At present, the profit of the coking plant is relatively good, and the operating rate is generally at a high level, which to a certain extent reflects the good performance of downstream demand. In addition, the continuous decline in port coal inventory also supports coal prices. On the whole, if there is no sudden change in the macro fundamentals in the fourth quarter, downstream demand is expected to maintain a good momentum, which will further promote the continued strength of coking coal.
High profits for coking companies
According to my survey on Iron and Steel.com, as of September 18, the average profit of 30 independent coking companies across the country was 314 yuan/ton, and the profit in the same period last year was 75 yuan/ton, which is 34% higher than the average profit of the sample coking companies in the past three years. The coke capacity utilization rate of 230 independent coking companies nationwide was 77.57%, which was 2.23% higher than the previous year and 2.07% higher than the average. The overall profits of coking companies are at a relatively high level, the production enthusiasm is high, and the demand for coking coal is good.
Data shows that from September to November, the new coke production capacity was 15.48 million tons, the coke production capacity was 7.32 million tons, the net increase was 8.16 million tons, and the coking coal demand increased by 10.61 million tons. In December, 22.14 million tons of coke production capacity was net eliminated. It is estimated that the eliminated production capacity will be concentrated in the second half of December, and the impact of coking coal 2101 contract demand will be limited.
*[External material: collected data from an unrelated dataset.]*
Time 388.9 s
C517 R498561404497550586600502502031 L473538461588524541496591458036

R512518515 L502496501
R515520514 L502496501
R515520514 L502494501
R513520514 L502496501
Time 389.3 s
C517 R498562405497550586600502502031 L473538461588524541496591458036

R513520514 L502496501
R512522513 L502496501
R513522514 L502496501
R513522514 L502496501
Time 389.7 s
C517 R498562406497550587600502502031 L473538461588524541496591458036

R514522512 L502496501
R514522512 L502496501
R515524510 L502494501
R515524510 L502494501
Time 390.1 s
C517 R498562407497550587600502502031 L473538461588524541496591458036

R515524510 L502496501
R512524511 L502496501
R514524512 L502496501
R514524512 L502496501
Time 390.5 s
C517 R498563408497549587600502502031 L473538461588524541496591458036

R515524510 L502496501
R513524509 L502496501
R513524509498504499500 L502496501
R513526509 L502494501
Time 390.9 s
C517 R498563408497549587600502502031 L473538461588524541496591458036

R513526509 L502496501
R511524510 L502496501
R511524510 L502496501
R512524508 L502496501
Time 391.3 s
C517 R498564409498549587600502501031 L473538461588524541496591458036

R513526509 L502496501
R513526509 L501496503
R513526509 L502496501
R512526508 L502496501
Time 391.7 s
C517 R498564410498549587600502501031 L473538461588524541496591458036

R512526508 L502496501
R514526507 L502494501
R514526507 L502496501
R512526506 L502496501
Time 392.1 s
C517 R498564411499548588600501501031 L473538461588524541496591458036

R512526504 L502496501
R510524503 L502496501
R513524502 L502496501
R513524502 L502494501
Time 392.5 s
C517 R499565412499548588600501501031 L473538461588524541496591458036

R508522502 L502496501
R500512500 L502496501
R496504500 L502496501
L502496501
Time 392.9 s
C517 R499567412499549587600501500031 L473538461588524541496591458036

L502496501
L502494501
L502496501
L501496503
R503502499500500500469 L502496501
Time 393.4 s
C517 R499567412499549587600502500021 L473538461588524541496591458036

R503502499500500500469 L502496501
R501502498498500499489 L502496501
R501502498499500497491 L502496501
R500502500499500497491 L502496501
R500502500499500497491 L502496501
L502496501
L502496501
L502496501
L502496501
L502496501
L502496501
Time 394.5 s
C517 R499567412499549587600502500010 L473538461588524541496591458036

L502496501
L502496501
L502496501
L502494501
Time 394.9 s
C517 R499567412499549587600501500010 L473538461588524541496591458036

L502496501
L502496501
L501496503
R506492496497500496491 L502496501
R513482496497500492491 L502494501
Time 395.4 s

Exhausted quota for imported coking coal
Our country adopts a quota system for seaborne coal imports. Coking coal importers are mainly steel mills and large coking plants, and traders are relatively limited in trade volume. Generally, enterprises with import quota application qualifications apply for quotas for the next year at the end of the year, and the final quotas allocated to the enterprise depend on the completion of the quotas in the previous year and the actual demand in the next year. From January to July, due to the sharp decline in global pig iron production except China, and the decline in coking coal demand, the price of Australian coking coal is much lower than that of domestic coal, and the import profit is relatively large. Steel mills and traders are more enthusiastic to buy Australian coking coal. Importing Australian coking coal year-on-year Increase by 55%. Many end-users have used up their quotas for importing coking coal, and it is expected that imports of Australian coking coal resources will drop significantly in the fourth quarter. Mongolian coal imports are mainly transported by road and rail, and are not subject to import quotas. However, even if imports of Mongolian coal increase in the fourth quarter, considering that my country’s Australian coking coal imports account for 63%, it is difficult for the increase in Mongolian coal to offset the reduction of Australian coal. Imported coal resources will tighten overall in the fourth quarter.
Seasonal winter storage brings support
The coal resources in the north of my country are abundant, while the coal resources in the south are relatively scarce. Therefore, the coal market in my country presents the characteristics of coal transportation from north to south. Cold weather will inevitably affect coal mining, which will lead to a tightening of coal supply, and cold weather will also affect coal transportation. Therefore, steel plants and coking plants in my country generally store coal in the fourth quarter of winter. The coking coal inventory of steel mills and coking plants is at a relatively high level this year, but there is still a certain distance from historical highs. In the fourth quarter, steel mills are expected to adopt certain winter storage behaviors to ensure production and prevent transportation risks. The contract price of coking coal 2101 Form support.
As of September 18, the four major ports imported coking coal inventory of 3.89 million tons, a year-on-year decrease of 40.1%. Port coking coal inventory was significantly lower than the level of the same period last year, forming a strong support for prices.
Investment logic and operation strategy
The investment logic is mainly based on the following aspects: First, the net production capacity of coke from September to November this year was 8.16 million tons, and the consumption of coking coal will increase by 10.61 million tons. Second, the 2101 contract of coking coal for winter storage of coal forms support. Third, the quota for imported coking coal has been exhausted. In the fourth quarter, the import of Australian coking coal resources is tight, and the proportion of imported Australian coal is large. It is difficult for the increase of Mongolian coal to offset the decline of Australian coal. Fourth, the continued decline in port coal inventory has supported coal prices.